For a long time, it was pretty easy to poke holes in (and fun of) Hutchison’s 3G operator, 3. From the way Hutch MD Canning Fok conducted interviews, to its bone-headed insistence that video calls would lead users in droves to 3G, to its later shift to attract user by slashing the cost of the most 2G application of all — voice calls. The defining moment, really, was when their UK COO said that people that want open internet access on their mobile phones must be “nuts”.
All that stuff colored my judgment of the company. They’ve gone and done some cool stuff (at least in the UK) since, like their user-generated video service, SeeMeTV, which has proven quite popular, as has Kink Kommunity, their social-networking service, and they also offer free access to Windows Live Messenger, SMS revenue losses be damned. But there’s still some rough spots, in particular a lack of open internet access — so perhaps although that COO left, his influence remains.
But now I’m feeling really conflicted after checking out their X-Series services, which were announced today.

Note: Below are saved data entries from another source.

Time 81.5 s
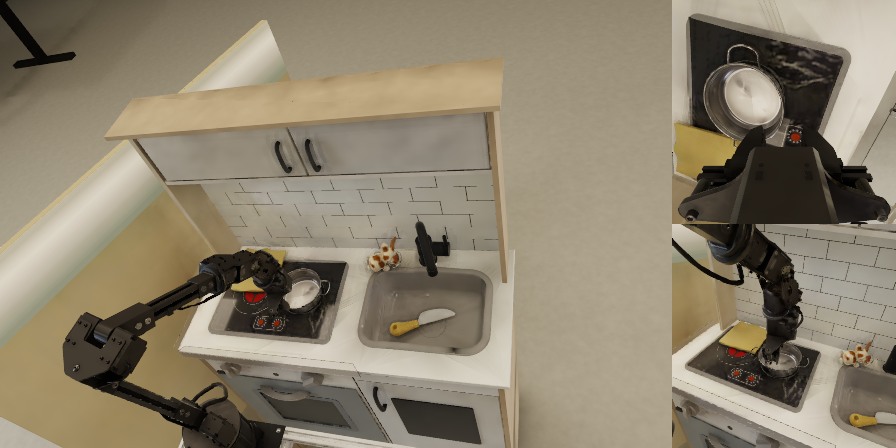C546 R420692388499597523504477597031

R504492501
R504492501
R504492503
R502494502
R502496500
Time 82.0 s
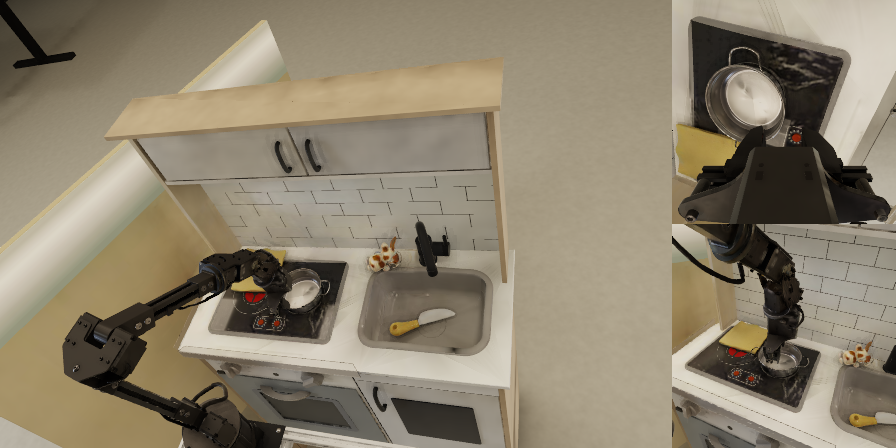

In short, they’ve put together a bunch of internet services (Skype, Sling, Orb, Windows Live Messenger, Google, eBay, Yahoo) and will give them to their users for a flat fee. They haven’t announced pricing details, but when you read something like this from an operator, you can’t help but get your hopes up:
Why should you pay per minute, per message, per click, per megabit? In the real world, you buy your PC, pay for broadband and that’s it. Our principle is simple – X-Series customers will only pay a flat access fee on top of their basic subscription and then what’s free to use on the internet should be free to use on mobile broadband (subject to fair usage and international roaming conditions, of course).

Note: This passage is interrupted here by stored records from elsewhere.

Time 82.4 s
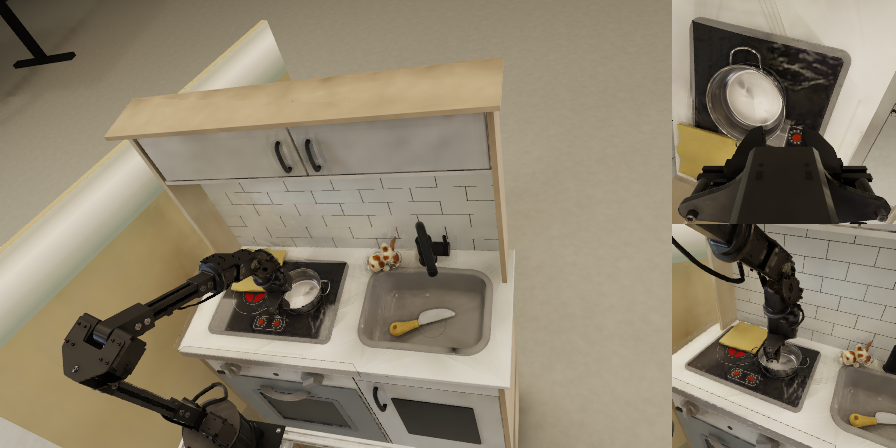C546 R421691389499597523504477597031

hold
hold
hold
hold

I’m not really sure what to say about that, since rarely do operators speak so sensibly. Dean Bubley, who’s just as cynical about operators as I am, calls this “beautiful heresy”, since 3 is embracing all those things that other operators view as nightmares: flat-rate data, free IM, placeshifting of media from other content sources, and so on. They’re adding value in optimizing them for their customers, and should be able to justify a premium price over flat-rate data plans like T-Mobile’s £7.50 per month Web’n’Walk offering. Operators worry all the time about becoming dumb pipes that provide only connectivity; 3 is illustrating how they can be a smart pipe.
One further note, that’s a bit of an aside, really: the Skype client isn’t really VoIP — they’re using iSkoot, as I suspected back in August. But it doesn’t matter: 3’s implementation still delivers most of the benefits of Skype, like free Skype-to-Skype calls and presence information.